Lot Essay
‘Picasso lived this painting of tears, blue as the humid depths of the abyss, and full of pity’
Guillaume Apollinaire
(quoted in P. Daix & G. Boudaille, Picasso, The Blue and Rose Periods: A Catalogue Raisonné, 1900-1906, London, 1967, p. 51).
‘The painter has been able to give form to a sigh, to make inert bodies breathe, to infuse life into the dead’
Jaime Sabartés
(quoted in J. Richardson, A Life of Picasso, vol. I, 1881-1906, London, 1991, p. 217).
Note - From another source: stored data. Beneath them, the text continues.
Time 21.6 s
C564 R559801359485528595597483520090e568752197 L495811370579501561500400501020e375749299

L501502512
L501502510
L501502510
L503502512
Bathed in a translucent shade of ethereal blue, and highlighted in places with flashes of white gouache, the shadowy form of a seated female figure emerges in Pablo Picasso’s Femme accroupie (Crouching Woman), a rare work executed in 1903. Picasso created this work on paper after he had returned to Barcelona from Paris. It was during this fifteen month stay back in his native home that Picasso painted the most celebrated works of his Blue Period, as he delved into the deepest parts of the human psyche and immersed himself in the themes of human suffering, which he rendered in his distinctive palette of blues. Notably, this work was included in Picasso’s first ever museum retrospective: the landmark 1932 exhibition of his work held at the Kunsthaus Zurich. That it was included in this exhibition is testament to its embodiment of the style and aesthetic of this defining period of Picasso’s art – the first distinctive and unique style the artist created.
Picasso had returned to Barcelona in January 1903. He had been living in Paris since October of the previous year. This second sojourn in Paris had not been a success however; indeed, it was a period marked by failure and poverty for the artist, so much so, that Picasso purposefully shrouded recollections and details of this time – a period that he later called one of the most miserable of his life – in mystery. On his return to Paris, he desperately tried to sell his paintings to dealers including Durand-Ruel and Vollard, neither of whom bought anything. Moving from room to room across the city, he soon ran out of money, unable to buy art supplies nor even candles or oil for a lamp. As the winter drew in, the artist was both freezing and starving, left with little other option than to return home to Barcelona. ‘After returning to Barcelona around the middle of January, he remained for well over a year, but this would be his last prolonged stay on Spanish soil’, John Richardson has written. ‘Defeat had made him more than ever determined to go back to Paris and prevail. Where else could a modern artist get a measure of his own powers?’ (J. Richardson, A Life of Picasso, vol. I, 1881-1906, London, 1991, p. 267).
Back in Barcelona, Picasso moved back in with his parents, taking a room to use as a studio further down the street. Though he longed to be in Paris, he threw himself into his work, painting what would become some of the great early masterpieces of his career, all painted between 1903 and early 1904, including La vie, La celestina, Le vieux guitariste aveugle, Le repas de l'aveugle, and L'ascète. ‘For the next fifteen months Picasso set about perfecting the synthesis towards which he had been working ever since the Vollard show eighteen months earlier’, Richardson writes. ‘And within a very few months he had arrived at a romantically agonised view of life and a style that was appropriately eloquent, mannered and, for all its derivations, original’ (J. Richardson, ibid., p. 269). It was during this transformative period that Picasso executed Femme accroupie.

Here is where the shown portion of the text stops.